Metagenome Sequencing

Metagenomics is the study of the genomes of a whole microbial community, which has several advantages over single bacterial genomic studies. Microorganisms generally live in symbiotic relationships, and thus metagenomics studies focuses on the genome sequencing of symbiotic microbes instead of a single microbial species. Thus, it does not require the isolation or lab cultivation of individual microbial species.

Currently there are two main sequencing strategies used in metagenomics: 16S rRNA sequence analysis using Sanger sequencing technology and metagenomics or metatranscriptomics analysis using NGS technology. The former method allows a general taxonomic classification, but does not detect trace species in a microbial community; therefore, it cannot fully characterize the diversity of gene function within the samples. The latter method allows additional research at the nucleotide level, such as species clustering analysis, gene function analysis, and association studies.

Workflow

Bioinformatics analysis primarily includes: species composition analysis, short reads assembly, gene prediction, gene functional annotation, and statistical analysis of the results. For multiple samples, the comparative analysis between the different samples and the association studies can also be provided.

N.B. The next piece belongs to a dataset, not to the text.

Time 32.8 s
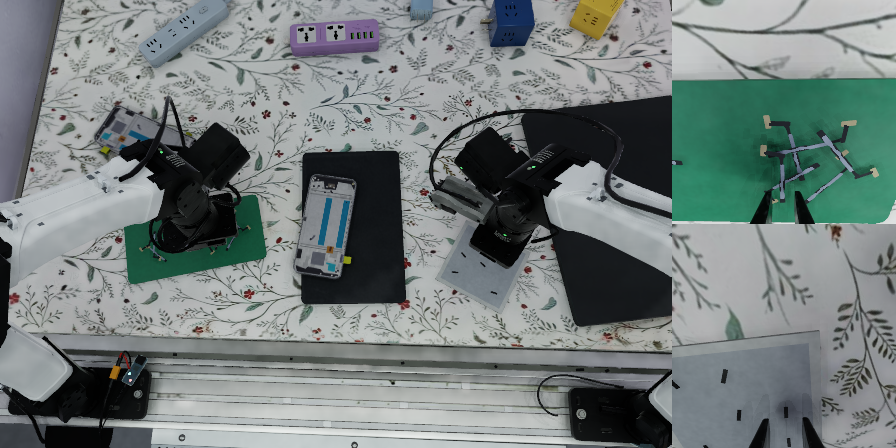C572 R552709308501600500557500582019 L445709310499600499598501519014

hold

Metagenome-Sequencing-workflow.jpg

Bioinformatics

Data analysis includes:

16S rRNA analysis:

We overlap the high quality paired-end reads to form tags from the V3/V6 hypervariable region of the 16S rRNA gene sequence. Taxonomic classification is then performed by aligning these tags to the database and followed by operational taxonomic unit (OTU) analysis based on clustering distance.

Metagenome analysis:

(a) Short-reads analysis: This is based on short-read alignment to the sequenced bacterial genome database where species quantitative analysis is performed first, followed by assembly of the metagenomics reads into contigs and gene prediction from these contigs. Finally, functional annotation and species diversity of the genes are obtained by alignment to data in several databases, including Nt, Nr, KEGG, COG, Swissprot, eggNOG, CAZy, etc.

(b) EGTs analysis: High quality paired-end reads are overlapped to form Environmental Gene Tags (EGTs), after which phylogenetic and functional annotation are performed by aligning to data in several, e.g. Nt, Nr database, etc.